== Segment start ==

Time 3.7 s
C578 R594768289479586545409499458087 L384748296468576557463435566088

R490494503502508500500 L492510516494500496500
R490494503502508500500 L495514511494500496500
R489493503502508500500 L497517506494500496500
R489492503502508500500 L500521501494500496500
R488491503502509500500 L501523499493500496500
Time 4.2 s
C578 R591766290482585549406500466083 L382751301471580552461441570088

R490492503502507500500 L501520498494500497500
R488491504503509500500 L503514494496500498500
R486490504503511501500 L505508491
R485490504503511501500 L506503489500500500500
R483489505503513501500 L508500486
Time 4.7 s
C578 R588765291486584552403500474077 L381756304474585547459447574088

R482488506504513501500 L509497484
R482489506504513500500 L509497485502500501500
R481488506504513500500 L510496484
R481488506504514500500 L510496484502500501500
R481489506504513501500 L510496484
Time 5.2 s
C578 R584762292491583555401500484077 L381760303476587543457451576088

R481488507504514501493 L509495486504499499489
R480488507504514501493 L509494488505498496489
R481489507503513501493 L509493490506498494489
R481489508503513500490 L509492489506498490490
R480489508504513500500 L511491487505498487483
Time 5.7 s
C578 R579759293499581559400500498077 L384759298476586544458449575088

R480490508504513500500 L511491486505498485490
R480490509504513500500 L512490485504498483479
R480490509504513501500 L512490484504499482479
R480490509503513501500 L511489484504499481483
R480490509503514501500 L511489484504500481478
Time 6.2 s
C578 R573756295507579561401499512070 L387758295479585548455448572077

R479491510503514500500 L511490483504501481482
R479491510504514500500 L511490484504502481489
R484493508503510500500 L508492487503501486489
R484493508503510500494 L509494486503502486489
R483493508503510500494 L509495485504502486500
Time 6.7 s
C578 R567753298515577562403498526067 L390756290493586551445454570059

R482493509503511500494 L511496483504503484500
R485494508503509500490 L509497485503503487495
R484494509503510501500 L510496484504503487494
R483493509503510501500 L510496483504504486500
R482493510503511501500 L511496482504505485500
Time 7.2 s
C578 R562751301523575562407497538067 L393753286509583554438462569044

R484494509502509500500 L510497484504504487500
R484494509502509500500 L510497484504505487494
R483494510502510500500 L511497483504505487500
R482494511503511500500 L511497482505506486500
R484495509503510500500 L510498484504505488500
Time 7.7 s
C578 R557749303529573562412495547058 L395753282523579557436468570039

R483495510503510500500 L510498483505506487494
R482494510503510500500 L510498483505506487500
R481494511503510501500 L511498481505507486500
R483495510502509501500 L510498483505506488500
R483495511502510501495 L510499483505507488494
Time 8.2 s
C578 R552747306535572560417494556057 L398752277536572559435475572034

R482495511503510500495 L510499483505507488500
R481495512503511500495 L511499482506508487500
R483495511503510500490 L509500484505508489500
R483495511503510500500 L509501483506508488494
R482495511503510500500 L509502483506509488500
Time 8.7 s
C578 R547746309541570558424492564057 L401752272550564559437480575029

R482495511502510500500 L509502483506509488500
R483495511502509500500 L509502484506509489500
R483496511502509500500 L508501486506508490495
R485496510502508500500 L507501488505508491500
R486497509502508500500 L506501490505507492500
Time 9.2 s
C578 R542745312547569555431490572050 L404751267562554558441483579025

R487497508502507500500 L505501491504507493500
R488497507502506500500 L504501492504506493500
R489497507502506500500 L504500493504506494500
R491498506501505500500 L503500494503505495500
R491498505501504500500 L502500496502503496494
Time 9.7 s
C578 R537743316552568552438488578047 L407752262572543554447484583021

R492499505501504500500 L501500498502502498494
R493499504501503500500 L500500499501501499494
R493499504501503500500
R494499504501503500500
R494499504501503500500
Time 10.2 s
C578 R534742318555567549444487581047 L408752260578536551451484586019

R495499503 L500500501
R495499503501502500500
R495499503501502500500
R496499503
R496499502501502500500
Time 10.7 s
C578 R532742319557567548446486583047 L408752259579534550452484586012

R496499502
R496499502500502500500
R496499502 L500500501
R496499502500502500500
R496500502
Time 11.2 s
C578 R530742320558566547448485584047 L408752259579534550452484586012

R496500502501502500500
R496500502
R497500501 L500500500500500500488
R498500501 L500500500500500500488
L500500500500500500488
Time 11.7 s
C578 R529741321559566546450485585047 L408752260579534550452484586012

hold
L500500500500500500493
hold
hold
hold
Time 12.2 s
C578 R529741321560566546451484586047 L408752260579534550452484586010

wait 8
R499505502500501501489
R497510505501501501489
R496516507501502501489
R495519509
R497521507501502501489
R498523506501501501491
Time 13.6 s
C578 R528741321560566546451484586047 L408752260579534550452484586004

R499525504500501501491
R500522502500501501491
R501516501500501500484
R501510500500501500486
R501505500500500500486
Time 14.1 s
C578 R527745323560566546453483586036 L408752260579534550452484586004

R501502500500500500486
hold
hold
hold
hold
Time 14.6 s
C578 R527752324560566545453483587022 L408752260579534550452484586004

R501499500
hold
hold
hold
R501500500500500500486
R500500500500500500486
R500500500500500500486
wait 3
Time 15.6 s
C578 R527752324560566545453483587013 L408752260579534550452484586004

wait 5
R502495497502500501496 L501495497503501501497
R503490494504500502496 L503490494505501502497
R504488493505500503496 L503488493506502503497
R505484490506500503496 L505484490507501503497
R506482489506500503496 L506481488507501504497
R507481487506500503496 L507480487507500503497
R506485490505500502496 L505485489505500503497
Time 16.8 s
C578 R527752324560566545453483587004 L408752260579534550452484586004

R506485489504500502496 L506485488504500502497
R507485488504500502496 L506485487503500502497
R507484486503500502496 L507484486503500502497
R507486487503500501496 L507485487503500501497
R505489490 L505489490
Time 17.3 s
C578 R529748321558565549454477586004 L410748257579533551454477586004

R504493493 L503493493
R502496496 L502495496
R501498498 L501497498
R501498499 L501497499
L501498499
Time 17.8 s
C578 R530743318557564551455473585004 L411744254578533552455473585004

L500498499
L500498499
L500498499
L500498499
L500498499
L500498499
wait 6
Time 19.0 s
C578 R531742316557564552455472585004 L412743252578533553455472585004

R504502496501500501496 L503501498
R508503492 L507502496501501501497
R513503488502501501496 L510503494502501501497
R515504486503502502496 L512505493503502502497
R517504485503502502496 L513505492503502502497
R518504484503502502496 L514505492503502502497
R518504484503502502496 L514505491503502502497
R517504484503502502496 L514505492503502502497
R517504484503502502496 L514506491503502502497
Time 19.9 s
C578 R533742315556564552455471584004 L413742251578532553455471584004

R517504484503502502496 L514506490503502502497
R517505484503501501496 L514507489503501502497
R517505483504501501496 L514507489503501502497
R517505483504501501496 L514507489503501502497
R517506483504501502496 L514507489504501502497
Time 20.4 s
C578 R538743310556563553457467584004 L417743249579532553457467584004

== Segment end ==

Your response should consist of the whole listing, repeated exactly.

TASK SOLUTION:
Time 3.7 s
C578 R594768289479586545409499458087 L384748296468576557463435566088

R490494503502508500500 L492510516494500496500
R490494503502508500500 L495514511494500496500
R489493503502508500500 L497517506494500496500
R489492503502508500500 L500521501494500496500
R488491503502509500500 L501523499493500496500
Time 4.2 s
C578 R591766290482585549406500466083 L382751301471580552461441570088

R490492503502507500500 L501520498494500497500
R488491504503509500500 L503514494496500498500
R486490504503511501500 L505508491
R485490504503511501500 L506503489500500500500
R483489505503513501500 L508500486
Time 4.7 s
C578 R588765291486584552403500474077 L381756304474585547459447574088

R482488506504513501500 L509497484
R482489506504513500500 L509497485502500501500
R481488506504513500500 L510496484
R481488506504514500500 L510496484502500501500
R481489506504513501500 L510496484
Time 5.2 s
C578 R584762292491583555401500484077 L381760303476587543457451576088

R481488507504514501493 L509495486504499499489
R480488507504514501493 L509494488505498496489
R481489507503513501493 L509493490506498494489
R481489508503513500490 L509492489506498490490
R480489508504513500500 L511491487505498487483
Time 5.7 s
C578 R579759293499581559400500498077 L384759298476586544458449575088

R480490508504513500500 L511491486505498485490
R480490509504513500500 L512490485504498483479
R480490509504513501500 L512490484504499482479
R480490509503513501500 L511489484504499481483
R480490509503514501500 L511489484504500481478
Time 6.2 s
C578 R573756295507579561401499512070 L387758295479585548455448572077

R479491510503514500500 L511490483504501481482
R479491510504514500500 L511490484504502481489
R484493508503510500500 L508492487503501486489
R484493508503510500494 L509494486503502486489
R483493508503510500494 L509495485504502486500
Time 6.7 s
C578 R567753298515577562403498526067 L390756290493586551445454570059

R482493509503511500494 L511496483504503484500
R485494508503509500490 L509497485503503487495
R484494509503510501500 L510496484504503487494
R483493509503510501500 L510496483504504486500
R482493510503511501500 L511496482504505485500
Time 7.2 s
C578 R562751301523575562407497538067 L393753286509583554438462569044

R484494509502509500500 L510497484504504487500
R484494509502509500500 L510497484504505487494
R483494510502510500500 L511497483504505487500
R482494511503511500500 L511497482505506486500
R484495509503510500500 L510498484504505488500
Time 7.7 s
C578 R557749303529573562412495547058 L395753282523579557436468570039

R483495510503510500500 L510498483505506487494
R482494510503510500500 L510498483505506487500
R481494511503510501500 L511498481505507486500
R483495510502509501500 L510498483505506488500
R483495511502510501495 L510499483505507488494
Time 8.2 s
C578 R552747306535572560417494556057 L398752277536572559435475572034

R482495511503510500495 L510499483505507488500
R481495512503511500495 L511499482506508487500
R483495511503510500490 L509500484505508489500
R483495511503510500500 L509501483506508488494
R482495511503510500500 L509502483506509488500
Time 8.7 s
C578 R547746309541570558424492564057 L401752272550564559437480575029

R482495511502510500500 L509502483506509488500
R483495511502509500500 L509502484506509489500
R483496511502509500500 L508501486506508490495
R485496510502508500500 L507501488505508491500
R486497509502508500500 L506501490505507492500
Time 9.2 s
C578 R542745312547569555431490572050 L404751267562554558441483579025

R487497508502507500500 L505501491504507493500
R488497507502506500500 L504501492504506493500
R489497507502506500500 L504500493504506494500
R491498506501505500500 L503500494503505495500
R491498505501504500500 L502500496502503496494
Time 9.7 s
C578 R537743316552568552438488578047 L407752262572543554447484583021

R492499505501504500500 L501500498502502498494
R493499504501503500500 L500500499501501499494
R493499504501503500500
R494499504501503500500
R494499504501503500500
Time 10.2 s
C578 R534742318555567549444487581047 L408752260578536551451484586019

R495499503 L500500501
R495499503501502500500
R495499503501502500500
R496499503
R496499502501502500500
Time 10.7 s
C578 R532742319557567548446486583047 L408752259579534550452484586012

R496499502
R496499502500502500500
R496499502 L500500501
R496499502500502500500
R496500502
Time 11.2 s
C578 R530742320558566547448485584047 L408752259579534550452484586012

R496500502501502500500
R496500502
R497500501 L500500500500500500488
R498500501 L500500500500500500488
L500500500500500500488
Time 11.7 s
C578 R529741321559566546450485585047 L408752260579534550452484586012

hold
L500500500500500500493
hold
hold
hold
Time 12.2 s
C578 R529741321560566546451484586047 L408752260579534550452484586010

wait 8
R499505502500501501489
R497510505501501501489
R496516507501502501489
R495519509
R497521507501502501489
R498523506501501501491
Time 13.6 s
C578 R528741321560566546451484586047 L408752260579534550452484586004

R499525504500501501491
R500522502500501501491
R501516501500501500484
R501510500500501500486
R501505500500500500486
Time 14.1 s
C578 R527745323560566546453483586036 L408752260579534550452484586004

R501502500500500500486
hold
hold
hold
hold
Time 14.6 s
C578 R527752324560566545453483587022 L408752260579534550452484586004

R501499500
hold
hold
hold
R501500500500500500486
R500500500500500500486
R500500500500500500486
wait 3
Time 15.6 s
C578 R527752324560566545453483587013 L408752260579534550452484586004

wait 5
R502495497502500501496 L501495497503501501497
R503490494504500502496 L503490494505501502497
R504488493505500503496 L503488493506502503497
R505484490506500503496 L505484490507501503497
R506482489506500503496 L506481488507501504497
R507481487506500503496 L507480487507500503497
R506485490505500502496 L505485489505500503497
Time 16.8 s
C578 R527752324560566545453483587004 L408752260579534550452484586004

R506485489504500502496 L506485488504500502497
R507485488504500502496 L506485487503500502497
R507484486503500502496 L507484486503500502497
R507486487503500501496 L507485487503500501497
R505489490 L505489490
Time 17.3 s
C578 R529748321558565549454477586004 L410748257579533551454477586004

R504493493 L503493493
R502496496 L502495496
R501498498 L501497498
R501498499 L501497499
L501498499
Time 17.8 s
C578 R530743318557564551455473585004 L411744254578533552455473585004

L500498499
L500498499
L500498499
L500498499
L500498499
L500498499
wait 6
Time 19.0 s
C578 R531742316557564552455472585004 L412743252578533553455472585004

R504502496501500501496 L503501498
R508503492 L507502496501501501497
R513503488502501501496 L510503494502501501497
R515504486503502502496 L512505493503502502497
R517504485503502502496 L513505492503502502497
R518504484503502502496 L514505492503502502497
R518504484503502502496 L514505491503502502497
R517504484503502502496 L514505492503502502497
R517504484503502502496 L514506491503502502497
Time 19.9 s
C578 R533742315556564552455471584004 L413742251578532553455471584004

R517504484503502502496 L514506490503502502497
R517505484503501501496 L514507489503501502497
R517505483504501501496 L514507489503501502497
R517505483504501501496 L514507489503501502497
R517506483504501502496 L514507489504501502497
Time 20.4 s
C578 R538743310556563553457467584004 L417743249579532553457467584004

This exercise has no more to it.